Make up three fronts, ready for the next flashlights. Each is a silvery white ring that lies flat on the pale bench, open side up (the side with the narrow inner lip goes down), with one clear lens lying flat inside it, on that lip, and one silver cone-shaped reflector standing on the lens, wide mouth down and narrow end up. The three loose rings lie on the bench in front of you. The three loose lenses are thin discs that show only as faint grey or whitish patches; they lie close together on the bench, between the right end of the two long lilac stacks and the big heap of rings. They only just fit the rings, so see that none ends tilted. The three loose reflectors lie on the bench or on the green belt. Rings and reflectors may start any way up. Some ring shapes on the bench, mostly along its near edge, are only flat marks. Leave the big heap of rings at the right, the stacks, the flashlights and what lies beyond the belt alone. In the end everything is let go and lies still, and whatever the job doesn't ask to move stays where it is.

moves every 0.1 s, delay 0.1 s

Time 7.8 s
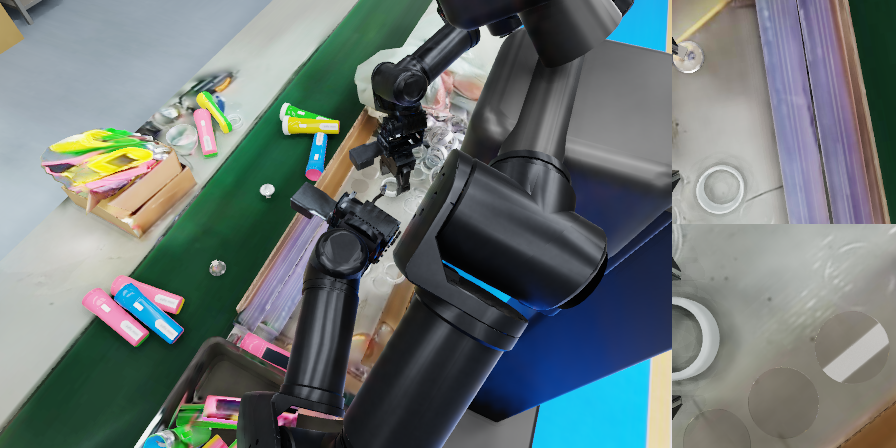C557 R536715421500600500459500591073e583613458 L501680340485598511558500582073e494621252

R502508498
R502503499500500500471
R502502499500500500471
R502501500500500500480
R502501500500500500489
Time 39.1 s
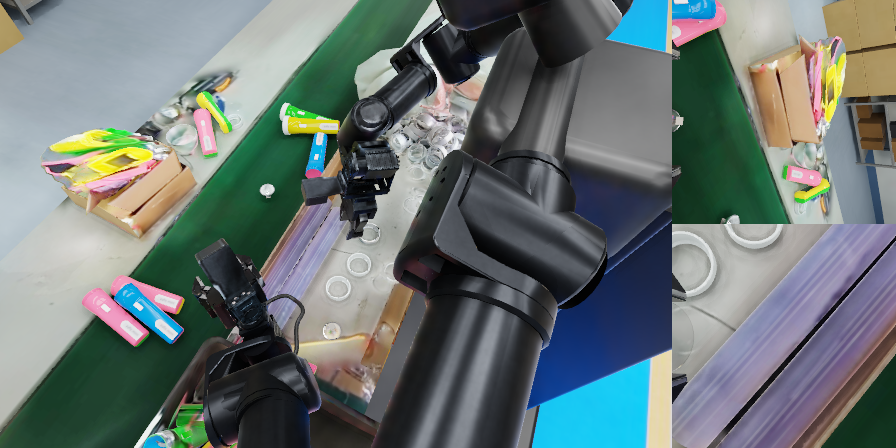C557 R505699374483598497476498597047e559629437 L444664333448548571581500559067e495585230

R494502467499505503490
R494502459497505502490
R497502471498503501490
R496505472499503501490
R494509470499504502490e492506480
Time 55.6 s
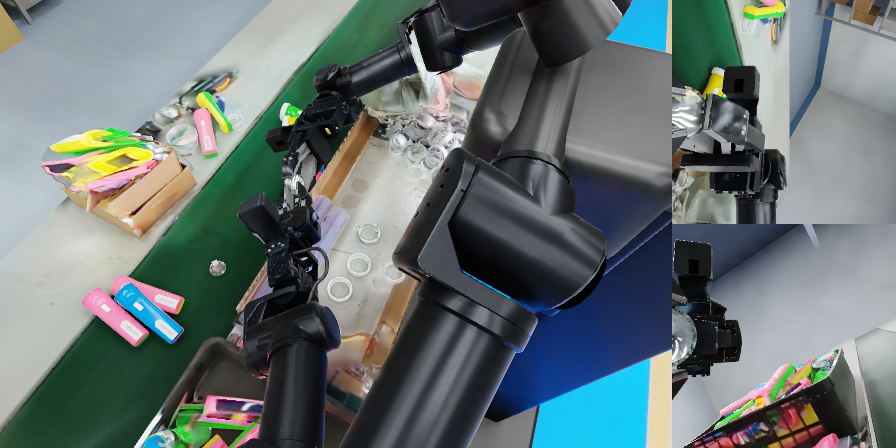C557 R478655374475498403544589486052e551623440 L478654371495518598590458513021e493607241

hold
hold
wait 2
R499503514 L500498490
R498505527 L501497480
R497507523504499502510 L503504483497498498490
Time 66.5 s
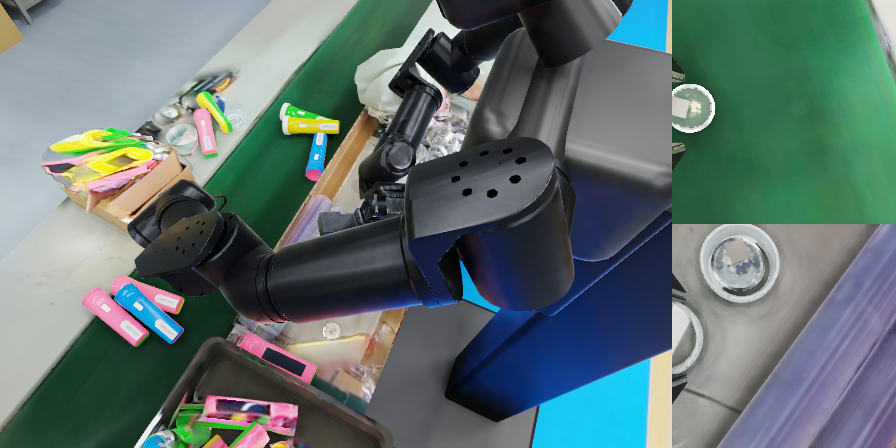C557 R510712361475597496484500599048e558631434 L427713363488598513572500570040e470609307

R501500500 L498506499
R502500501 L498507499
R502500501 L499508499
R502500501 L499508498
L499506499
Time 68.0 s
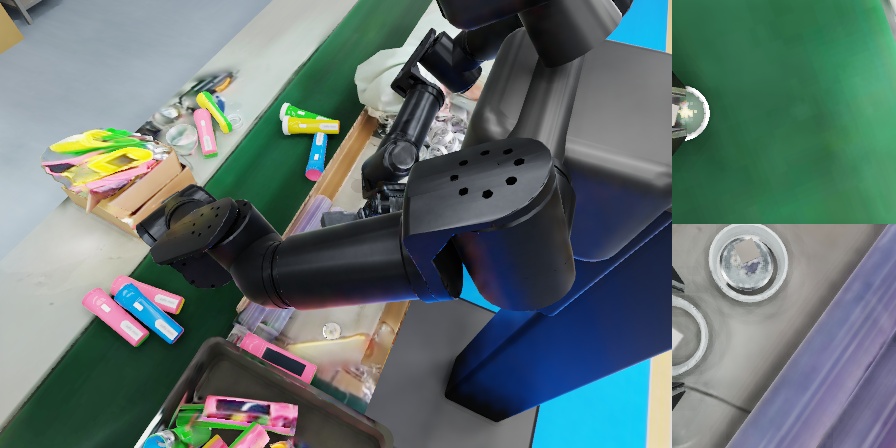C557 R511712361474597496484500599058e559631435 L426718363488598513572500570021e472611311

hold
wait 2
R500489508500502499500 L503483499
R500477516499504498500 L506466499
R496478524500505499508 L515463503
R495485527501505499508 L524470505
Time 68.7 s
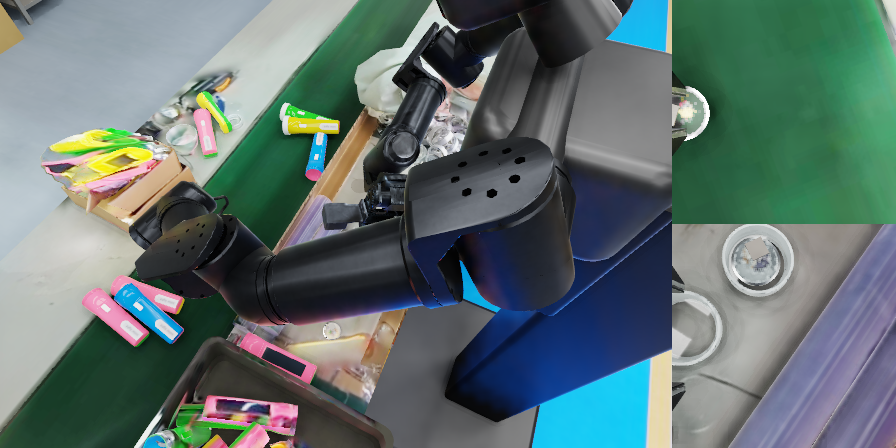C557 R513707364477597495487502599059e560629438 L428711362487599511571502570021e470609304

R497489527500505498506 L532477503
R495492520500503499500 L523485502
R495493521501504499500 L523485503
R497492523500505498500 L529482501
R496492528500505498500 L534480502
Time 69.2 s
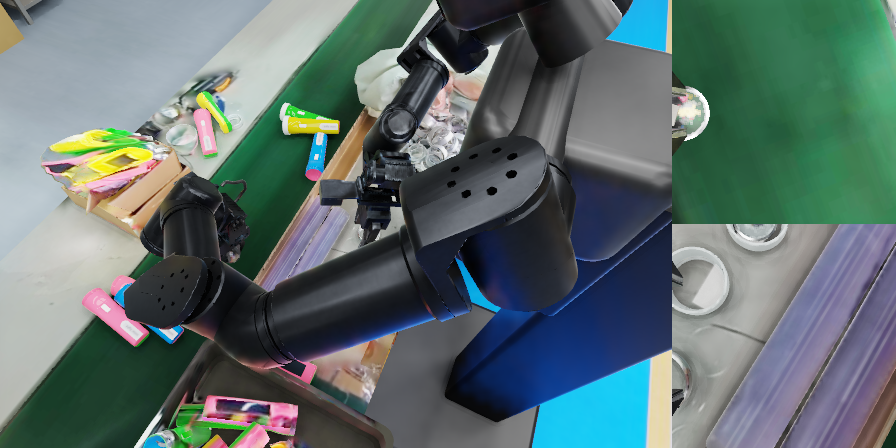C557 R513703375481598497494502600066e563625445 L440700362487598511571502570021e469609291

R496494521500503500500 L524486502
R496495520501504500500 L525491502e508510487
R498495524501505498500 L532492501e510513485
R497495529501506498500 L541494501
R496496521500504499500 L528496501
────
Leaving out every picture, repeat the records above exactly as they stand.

Make up three fronts, ready for the next flashlights. Each is a silvery white ring that lies flat on the pale bench, open side up (the side with the narrow inner lip goes down), with one clear lens lying flat inside it, on that lip, and one silver cone-shaped reflector standing on the lens, wide mouth down and narrow end up. The three loose rings lie on the bench in front of you. The three loose lenses are thin discs that show only as faint grey or whitish patches; they lie close together on the bench, between the right end of the two long lilac stacks and the big heap of rings. They only just fit the rings, so see that none ends tilted. The three loose reflectors lie on the bench or on the green belt. Rings and reflectors may start any way up. Some ring shapes on the bench, mostly along its near edge, are only flat marks. Leave the big heap of rings at the right, the stacks, the flashlights and what lies beyond the belt alone. In the end everything is let go and lies still, and whatever the job doesn't ask to move stays where it is.

moves every 0.1 s, delay 0.1 s

Time 7.8 s
C557 R536715421500600500459500591073e583613458 L501680340485598511558500582073e494621252

R502508498
R502503499500500500471
R502502499500500500471
R502501500500500500480
R502501500500500500489
Time 39.1 s
C557 R505699374483598497476498597047e559629437 L444664333448548571581500559067e495585230

R494502467499505503490
R494502459497505502490
R497502471498503501490
R496505472499503501490
R494509470499504502490e492506480
Time 55.6 s
C557 R478655374475498403544589486052e551623440 L478654371495518598590458513021e493607241

hold
hold
wait 2
R499503514 L500498490
R498505527 L501497480
R497507523504499502510 L503504483497498498490
Time 66.5 s
C557 R510712361475597496484500599048e558631434 L427713363488598513572500570040e470609307

R501500500 L498506499
R502500501 L498507499
R502500501 L499508499
R502500501 L499508498
L499506499
Time 68.0 s
C557 R511712361474597496484500599058e559631435 L426718363488598513572500570021e472611311

hold
wait 2
R500489508500502499500 L503483499
R500477516499504498500 L506466499
R496478524500505499508 L515463503
R495485527501505499508 L524470505
Time 68.7 s
C557 R513707364477597495487502599059e560629438 L428711362487599511571502570021e470609304

R497489527500505498506 L532477503
R495492520500503499500 L523485502
R495493521501504499500 L523485503
R497492523500505498500 L529482501
R496492528500505498500 L534480502
Time 69.2 s
C557 R513703375481598497494502600066e563625445 L440700362487598511571502570021e469609291

R496494521500503500500 L524486502
R496495520501504500500 L525491502e508510487
R498495524501505498500 L532492501e510513485
R497495529501506498500 L541494501
R496496521500504499500 L528496501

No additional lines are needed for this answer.